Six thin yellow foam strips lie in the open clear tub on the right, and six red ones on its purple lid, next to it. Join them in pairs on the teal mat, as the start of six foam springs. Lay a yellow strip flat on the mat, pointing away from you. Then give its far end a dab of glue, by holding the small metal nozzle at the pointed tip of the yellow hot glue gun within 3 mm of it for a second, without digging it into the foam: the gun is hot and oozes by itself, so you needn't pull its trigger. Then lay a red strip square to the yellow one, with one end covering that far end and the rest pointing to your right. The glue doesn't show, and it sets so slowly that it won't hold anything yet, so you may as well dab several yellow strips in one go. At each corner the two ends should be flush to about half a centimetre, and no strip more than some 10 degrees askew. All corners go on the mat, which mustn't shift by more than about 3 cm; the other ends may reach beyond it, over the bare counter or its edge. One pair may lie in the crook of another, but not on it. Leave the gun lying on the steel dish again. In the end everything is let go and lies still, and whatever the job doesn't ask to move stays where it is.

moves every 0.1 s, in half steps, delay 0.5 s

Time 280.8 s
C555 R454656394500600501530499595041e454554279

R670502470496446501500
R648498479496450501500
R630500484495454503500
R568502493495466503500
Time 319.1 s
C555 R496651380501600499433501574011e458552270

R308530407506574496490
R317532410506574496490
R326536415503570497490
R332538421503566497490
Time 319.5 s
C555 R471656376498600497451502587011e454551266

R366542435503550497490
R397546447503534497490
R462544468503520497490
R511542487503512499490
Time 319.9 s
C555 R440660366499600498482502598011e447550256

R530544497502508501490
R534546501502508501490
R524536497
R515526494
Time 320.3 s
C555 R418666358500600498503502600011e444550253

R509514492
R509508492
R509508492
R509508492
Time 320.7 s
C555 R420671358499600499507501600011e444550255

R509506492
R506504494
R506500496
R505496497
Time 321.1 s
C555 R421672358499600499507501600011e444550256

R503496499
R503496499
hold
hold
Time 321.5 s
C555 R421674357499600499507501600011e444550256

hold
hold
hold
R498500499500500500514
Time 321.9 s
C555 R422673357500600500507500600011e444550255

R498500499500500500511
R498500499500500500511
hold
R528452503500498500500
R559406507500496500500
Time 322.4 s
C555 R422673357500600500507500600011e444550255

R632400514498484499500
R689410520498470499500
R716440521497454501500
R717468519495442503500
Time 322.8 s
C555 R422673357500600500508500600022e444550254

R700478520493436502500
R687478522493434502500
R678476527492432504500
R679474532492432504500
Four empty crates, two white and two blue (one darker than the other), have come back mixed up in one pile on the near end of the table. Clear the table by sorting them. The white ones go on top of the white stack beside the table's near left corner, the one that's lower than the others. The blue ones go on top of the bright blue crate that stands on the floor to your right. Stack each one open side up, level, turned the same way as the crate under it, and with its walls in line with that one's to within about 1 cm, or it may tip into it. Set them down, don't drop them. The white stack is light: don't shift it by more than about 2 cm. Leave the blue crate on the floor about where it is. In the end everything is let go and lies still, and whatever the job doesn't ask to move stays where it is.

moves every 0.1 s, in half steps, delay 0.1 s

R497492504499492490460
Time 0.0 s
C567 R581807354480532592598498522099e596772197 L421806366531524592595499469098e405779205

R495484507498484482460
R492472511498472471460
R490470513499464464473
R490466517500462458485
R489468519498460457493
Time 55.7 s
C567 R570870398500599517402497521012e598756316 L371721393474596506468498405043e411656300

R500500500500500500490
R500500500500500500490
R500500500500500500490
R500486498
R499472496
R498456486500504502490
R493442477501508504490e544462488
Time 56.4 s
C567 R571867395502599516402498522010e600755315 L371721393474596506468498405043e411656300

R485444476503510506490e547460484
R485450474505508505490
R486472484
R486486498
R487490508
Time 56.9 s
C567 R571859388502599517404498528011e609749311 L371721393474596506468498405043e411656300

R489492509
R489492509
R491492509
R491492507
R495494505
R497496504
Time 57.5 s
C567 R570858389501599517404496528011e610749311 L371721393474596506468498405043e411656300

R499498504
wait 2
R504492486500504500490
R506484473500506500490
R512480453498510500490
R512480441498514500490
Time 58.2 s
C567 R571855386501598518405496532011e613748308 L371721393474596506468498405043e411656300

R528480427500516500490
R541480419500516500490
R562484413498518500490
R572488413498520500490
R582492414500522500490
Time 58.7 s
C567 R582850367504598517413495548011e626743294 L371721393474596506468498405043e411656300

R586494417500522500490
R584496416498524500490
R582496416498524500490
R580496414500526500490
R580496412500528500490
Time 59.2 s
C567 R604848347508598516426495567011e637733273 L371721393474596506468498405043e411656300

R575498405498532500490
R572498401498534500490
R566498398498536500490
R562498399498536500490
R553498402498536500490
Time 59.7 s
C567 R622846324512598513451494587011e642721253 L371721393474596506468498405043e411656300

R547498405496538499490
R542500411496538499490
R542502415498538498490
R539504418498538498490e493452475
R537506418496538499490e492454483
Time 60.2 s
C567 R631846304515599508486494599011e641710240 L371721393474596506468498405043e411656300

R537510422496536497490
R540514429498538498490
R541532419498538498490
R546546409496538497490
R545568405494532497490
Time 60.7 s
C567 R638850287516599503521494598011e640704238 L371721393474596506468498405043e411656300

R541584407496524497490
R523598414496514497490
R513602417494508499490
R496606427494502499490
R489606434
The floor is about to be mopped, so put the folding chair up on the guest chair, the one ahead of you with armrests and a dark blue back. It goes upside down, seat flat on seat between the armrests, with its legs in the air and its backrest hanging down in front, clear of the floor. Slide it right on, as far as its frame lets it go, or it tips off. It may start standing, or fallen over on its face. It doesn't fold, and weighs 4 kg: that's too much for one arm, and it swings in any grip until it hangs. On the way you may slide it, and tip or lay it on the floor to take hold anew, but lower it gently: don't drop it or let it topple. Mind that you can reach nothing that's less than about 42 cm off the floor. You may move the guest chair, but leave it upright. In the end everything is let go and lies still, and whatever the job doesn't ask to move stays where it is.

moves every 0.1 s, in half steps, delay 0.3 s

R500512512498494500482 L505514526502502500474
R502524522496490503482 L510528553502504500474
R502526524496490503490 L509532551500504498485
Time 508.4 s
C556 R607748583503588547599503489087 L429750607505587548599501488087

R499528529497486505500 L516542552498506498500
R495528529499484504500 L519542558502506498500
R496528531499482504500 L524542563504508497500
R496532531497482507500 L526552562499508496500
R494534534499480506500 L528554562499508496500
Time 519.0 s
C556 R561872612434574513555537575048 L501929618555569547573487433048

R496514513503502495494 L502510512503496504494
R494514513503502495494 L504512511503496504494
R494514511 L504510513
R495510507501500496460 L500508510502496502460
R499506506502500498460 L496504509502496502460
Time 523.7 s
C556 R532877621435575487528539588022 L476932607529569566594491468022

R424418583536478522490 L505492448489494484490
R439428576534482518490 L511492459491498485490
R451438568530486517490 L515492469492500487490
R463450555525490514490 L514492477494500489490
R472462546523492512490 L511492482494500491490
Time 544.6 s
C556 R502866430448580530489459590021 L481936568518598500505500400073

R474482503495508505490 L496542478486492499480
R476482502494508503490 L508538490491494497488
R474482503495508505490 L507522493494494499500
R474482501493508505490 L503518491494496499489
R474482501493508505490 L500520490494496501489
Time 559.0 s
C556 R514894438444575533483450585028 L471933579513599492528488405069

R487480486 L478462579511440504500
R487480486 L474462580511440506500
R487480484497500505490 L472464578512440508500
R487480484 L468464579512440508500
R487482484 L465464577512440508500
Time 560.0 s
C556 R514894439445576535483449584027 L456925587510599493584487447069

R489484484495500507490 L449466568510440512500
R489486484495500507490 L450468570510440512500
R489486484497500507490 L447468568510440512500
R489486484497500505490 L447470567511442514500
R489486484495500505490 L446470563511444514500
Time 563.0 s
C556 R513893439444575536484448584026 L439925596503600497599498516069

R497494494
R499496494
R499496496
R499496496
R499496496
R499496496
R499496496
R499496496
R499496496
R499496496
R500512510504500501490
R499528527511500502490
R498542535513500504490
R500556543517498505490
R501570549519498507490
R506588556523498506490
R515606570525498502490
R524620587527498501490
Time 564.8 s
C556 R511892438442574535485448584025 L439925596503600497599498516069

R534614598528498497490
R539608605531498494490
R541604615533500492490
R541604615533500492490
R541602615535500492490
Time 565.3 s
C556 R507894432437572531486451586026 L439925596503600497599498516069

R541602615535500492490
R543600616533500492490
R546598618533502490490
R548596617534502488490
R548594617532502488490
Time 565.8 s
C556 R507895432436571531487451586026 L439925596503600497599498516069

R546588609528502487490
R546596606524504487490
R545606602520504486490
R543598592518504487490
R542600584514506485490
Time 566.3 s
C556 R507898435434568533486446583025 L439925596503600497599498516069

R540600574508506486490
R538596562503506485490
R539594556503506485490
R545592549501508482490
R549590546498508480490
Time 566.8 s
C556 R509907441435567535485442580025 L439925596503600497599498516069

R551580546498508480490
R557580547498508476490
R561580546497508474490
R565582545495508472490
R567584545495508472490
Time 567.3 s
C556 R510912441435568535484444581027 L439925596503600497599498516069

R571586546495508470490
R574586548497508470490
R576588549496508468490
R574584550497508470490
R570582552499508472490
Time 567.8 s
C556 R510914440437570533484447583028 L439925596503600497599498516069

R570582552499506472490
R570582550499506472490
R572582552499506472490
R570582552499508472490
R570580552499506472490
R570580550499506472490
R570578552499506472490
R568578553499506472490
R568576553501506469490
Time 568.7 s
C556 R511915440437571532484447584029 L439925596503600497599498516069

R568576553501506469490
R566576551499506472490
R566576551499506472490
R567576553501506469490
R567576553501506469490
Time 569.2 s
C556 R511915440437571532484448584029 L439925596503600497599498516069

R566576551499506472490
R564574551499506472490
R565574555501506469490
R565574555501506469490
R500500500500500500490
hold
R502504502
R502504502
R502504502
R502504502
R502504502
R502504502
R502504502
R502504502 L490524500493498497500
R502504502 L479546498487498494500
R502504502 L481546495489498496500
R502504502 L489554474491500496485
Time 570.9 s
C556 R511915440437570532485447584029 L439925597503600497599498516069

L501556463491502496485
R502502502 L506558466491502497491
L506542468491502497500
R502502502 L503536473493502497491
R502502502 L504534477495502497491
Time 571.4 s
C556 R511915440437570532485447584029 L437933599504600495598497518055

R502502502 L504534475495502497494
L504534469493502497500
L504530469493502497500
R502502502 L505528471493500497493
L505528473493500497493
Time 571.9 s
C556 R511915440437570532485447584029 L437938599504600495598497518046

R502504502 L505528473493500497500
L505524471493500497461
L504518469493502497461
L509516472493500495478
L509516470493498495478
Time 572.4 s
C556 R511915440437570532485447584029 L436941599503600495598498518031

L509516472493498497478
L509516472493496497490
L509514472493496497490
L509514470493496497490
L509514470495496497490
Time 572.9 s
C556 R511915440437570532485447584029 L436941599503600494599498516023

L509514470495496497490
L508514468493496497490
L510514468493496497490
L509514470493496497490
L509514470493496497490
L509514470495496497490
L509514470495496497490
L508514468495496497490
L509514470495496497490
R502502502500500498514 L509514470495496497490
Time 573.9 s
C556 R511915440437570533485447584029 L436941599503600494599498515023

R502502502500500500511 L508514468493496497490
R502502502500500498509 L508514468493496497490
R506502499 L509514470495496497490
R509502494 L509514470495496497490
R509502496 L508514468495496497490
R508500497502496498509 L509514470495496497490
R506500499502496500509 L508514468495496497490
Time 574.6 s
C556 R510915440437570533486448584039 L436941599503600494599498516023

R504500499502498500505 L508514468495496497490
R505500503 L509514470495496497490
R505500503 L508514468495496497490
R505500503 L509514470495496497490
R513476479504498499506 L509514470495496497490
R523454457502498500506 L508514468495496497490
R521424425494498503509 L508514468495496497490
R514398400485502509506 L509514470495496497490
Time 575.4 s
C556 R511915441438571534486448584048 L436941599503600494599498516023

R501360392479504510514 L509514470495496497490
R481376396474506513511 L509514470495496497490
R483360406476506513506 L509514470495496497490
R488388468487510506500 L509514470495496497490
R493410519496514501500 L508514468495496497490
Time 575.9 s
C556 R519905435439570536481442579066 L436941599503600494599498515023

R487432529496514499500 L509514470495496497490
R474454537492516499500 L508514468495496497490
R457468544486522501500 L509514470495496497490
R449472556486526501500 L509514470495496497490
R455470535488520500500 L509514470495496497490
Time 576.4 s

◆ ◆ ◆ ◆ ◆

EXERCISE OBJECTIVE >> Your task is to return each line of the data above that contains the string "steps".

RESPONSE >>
moves every 0.1 s, in half steps, delay 0.5 s
moves every 0.1 s, in half steps, delay 0.1 s
moves every 0.1 s, in half steps, delay 0.3 s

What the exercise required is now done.